[Mitgcm-support] memory & impldiff.F
mitgcm-support at dev.mitgcm.org
mitgcm-support at dev.mitgcm.org
Wed Jul 9 15:57:09 EDT 2003
Chris,
I recoded impldiff.F, which now looks identical in structure
to the old implicit_tr.F (I've appended both).
The result didn't look that good at first,
but after adding the following store directives to the inner loop
in ecco_main (related to CD scheme)
CADJ STORE cg2d_xnm1 = history, key = i
CADJ STORE unm1 = history, key = i
CADJ STORE uveld = history, key = i
CADJ STORE vnm1 = history, key = i
CADJ STORE vveld = history, key = i
I am able to get a clean TAMC protocol.
That means, we got rid of the following ones ("->")
(and did not incure new ones of comparable size instead)
->16257024 cadbev_
->16257024 cadbew_
->16257024 cadckm2_
->17805312 cadgam_
->17805312 cadgxnm1_
->17805312 cadgxnm3_
->32514048 cadgxnm2_
34126848 cadkappars_
34126848 cadkappart_
which still leaves us with the two kappa-monsters.

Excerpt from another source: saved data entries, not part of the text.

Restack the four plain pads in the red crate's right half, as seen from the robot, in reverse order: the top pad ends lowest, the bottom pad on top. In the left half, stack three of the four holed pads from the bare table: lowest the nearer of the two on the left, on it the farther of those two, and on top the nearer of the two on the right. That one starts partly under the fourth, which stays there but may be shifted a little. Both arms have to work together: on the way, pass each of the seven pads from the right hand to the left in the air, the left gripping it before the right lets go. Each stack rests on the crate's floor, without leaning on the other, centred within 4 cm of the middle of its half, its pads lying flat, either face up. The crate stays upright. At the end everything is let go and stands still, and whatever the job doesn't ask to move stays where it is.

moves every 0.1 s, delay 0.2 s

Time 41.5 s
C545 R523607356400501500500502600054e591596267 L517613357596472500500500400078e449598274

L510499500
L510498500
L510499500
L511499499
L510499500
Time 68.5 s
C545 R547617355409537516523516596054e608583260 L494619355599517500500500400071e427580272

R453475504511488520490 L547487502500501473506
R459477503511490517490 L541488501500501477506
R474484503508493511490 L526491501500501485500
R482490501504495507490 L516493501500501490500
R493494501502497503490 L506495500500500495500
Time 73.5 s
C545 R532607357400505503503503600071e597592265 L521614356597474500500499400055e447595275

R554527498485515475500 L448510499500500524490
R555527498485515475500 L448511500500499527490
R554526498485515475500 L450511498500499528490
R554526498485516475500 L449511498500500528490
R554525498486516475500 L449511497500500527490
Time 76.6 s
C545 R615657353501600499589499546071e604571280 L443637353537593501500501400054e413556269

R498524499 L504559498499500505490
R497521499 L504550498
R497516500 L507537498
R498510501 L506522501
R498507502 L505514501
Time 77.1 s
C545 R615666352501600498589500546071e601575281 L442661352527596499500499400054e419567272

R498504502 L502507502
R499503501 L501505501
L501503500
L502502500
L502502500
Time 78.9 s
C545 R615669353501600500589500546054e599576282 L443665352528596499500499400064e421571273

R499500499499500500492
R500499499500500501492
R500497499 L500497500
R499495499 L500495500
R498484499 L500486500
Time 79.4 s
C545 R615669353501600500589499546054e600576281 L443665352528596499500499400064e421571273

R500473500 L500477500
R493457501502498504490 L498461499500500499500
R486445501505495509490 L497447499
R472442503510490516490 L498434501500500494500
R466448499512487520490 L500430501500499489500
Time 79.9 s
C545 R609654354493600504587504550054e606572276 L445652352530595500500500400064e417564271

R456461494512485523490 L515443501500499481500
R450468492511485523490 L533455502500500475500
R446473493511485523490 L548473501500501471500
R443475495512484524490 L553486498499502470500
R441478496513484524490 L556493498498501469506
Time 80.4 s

Total size is now 169828003
compared to prev. 309954975
I am still convinced that some of the store directives
in the inner loop of ecco_main will not be neccessary
with the new implementation of the scaling (c31+),
and may be further reduced with changed time stepping.
That's at least a start.
Patrick
___________________________________________________________________
Patrick Heimbach Phon: +1 / 617 / 253 - 5259
Massachusetts Institute of Technology Facs: +1 / 617 / 253 - 4464
EAPS, Room 54-1518
77 Massachusetts Avenue mailto:heimbach at mit.edu
Cambridge MA 02139, U.S.A. http://www.mit.edu/~heimbach/
-------------- next part --------------
C $Header: /u/gcmpack/models/MITgcmUV/model/src/impldiff.F,v 1.10 2000/06/12 13:38:50 heimbach Exp $
#include "CPP_OPTIONS.h"
C /==========================================================\
C | S/R IMPLDIFF |
C | o Solve implicit diffusion equation for vertical |
C | diffusivity. |
C \==========================================================/
SUBROUTINE IMPLDIFF_NEW( bi, bj, iMin, iMax, jMin, jMax,
I deltaTX,KappaRX,recip_hFac,
U gXNm1,
I myThid )
IMPLICIT NONE
C == Global data ==
#include "SIZE.h"
#include "DYNVARS.h"
#include "EEPARAMS.h"
#include "PARAMS.h"
#include "GRID.h"
#ifdef ALLOW_AUTODIFF_TAMC
#include "tamc_keys.h"
#endif
C == Routine Arguments ==
INTEGER bi,bj,iMin,iMax,jMin,jMax
_RL deltaTX
_RL KappaRX(1-Olx:sNx+Olx,1-Oly:sNy+Oly,Nr)
_RS recip_hFac(1-Olx:sNx+Olx,1-Oly:sNy+Oly,Nr,nSx,nSy)
_RL gXnm1(1-Olx:sNx+Olx,1-Oly:sNy+Oly,Nr,nSx,nSy)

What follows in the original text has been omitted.